Черноокая печаль (СИ) - Солнцева Зарина
Неуверенно ему киваю. И позволяю ему надеть на меня кулон.
— Спасибо.
Неловко благодарю.
— Будьте счастливы.
Кивает мне и уходит. Смотрю в спину удаляющегося бера. И слышу бурчание Агнешы рядом.
— Что-то он подозрительно добрый.
— Это плохо?
Кошусь на нее.
— Пока не знаю. Одно мне ведомо точно: тебя признали невесткой. Если это сделал вождь, то и Власте деваться некуда!
А к вечеру приходят сундуки с подарками и от Тихомира. Шелк и разные нити да ленты. Для платьев и одежки.
Третьяк еще не пришел с дозора. Меня к работе на кухне не кличут. И я чую очень сильно, что это не что иное, как затишье перед бурей.
Даже неохота шелка и подарки рассматривать от побратимов мужа. Они полились нескончаемой чередой в этот вечер.
Очередной стук в дверь, и я тяжко вздыхаю. Наверное, опять с подарками пришли.
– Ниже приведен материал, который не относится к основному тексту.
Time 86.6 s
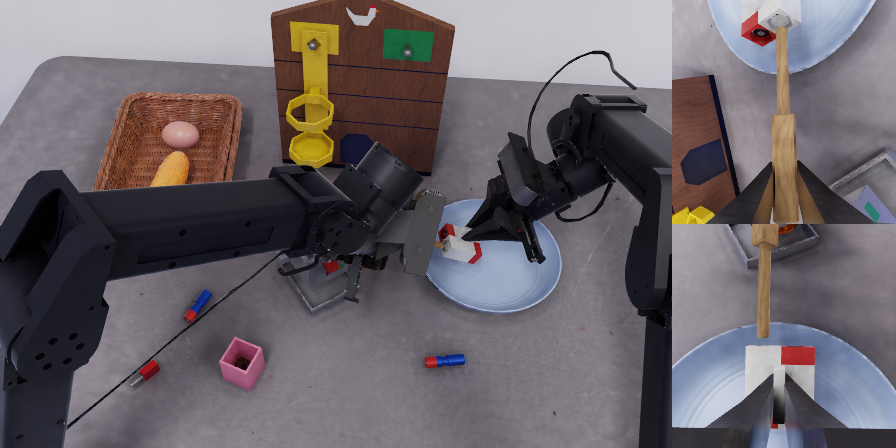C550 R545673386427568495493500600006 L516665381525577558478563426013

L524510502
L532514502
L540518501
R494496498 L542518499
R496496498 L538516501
Встаю, дабы отворить дверцу. А там бледная, как свежий снег, Озара.
Смотрит на меня испуганно, почти не дышит, глаза широко распахнуты.
— Я… я… сняла бусы… — заикается медведица, отчаянно потирая шею. Готовая вот-вот разреветься. — В тот же вечер… И… Я… Ну… Ощущения странные…
Потирает живот. На ресницах дрожат слезы.
— Мне… Кажется… Что… Я… Чую дитя…
Хватаю ее за руки и тут же с силой тяну в наши с Третьяком покои. Захлопываю дверь за нами и усаживаю ее на край кровати. Даю попить воды, налив из глиняного кувшина на подоконнике.
— Ну ты чего, милая? Чего испугалась? Не хочешь дитя?
Она всхлипывает.
— Хочу… Очень хочу. — Прячет лицо в ладонях. — Днем и ночью молюсь. Думала уже всё…
— Так от чего плачешь?
Она на миг замирает. Тянет ко мне руки, хватает за ладонь, судорожно просит:
— Скажи, молю богами, правду… Те бусы, они… Это они… Моих детей убили.
Отвожу взгляд.
— Прошу тебя!
Она встряхивает мою ладонь. И я решаюсь ей как-то объяснить все.
— Не знаю наверняка, Озара. Но они зачарованы темной магией. Проходя мимо тебя, всякий раз я чуяла от тебя запах смерти. Но умирала не ты, а то, что внутри тебя. Дитя. Сейчас я этот запах не чую.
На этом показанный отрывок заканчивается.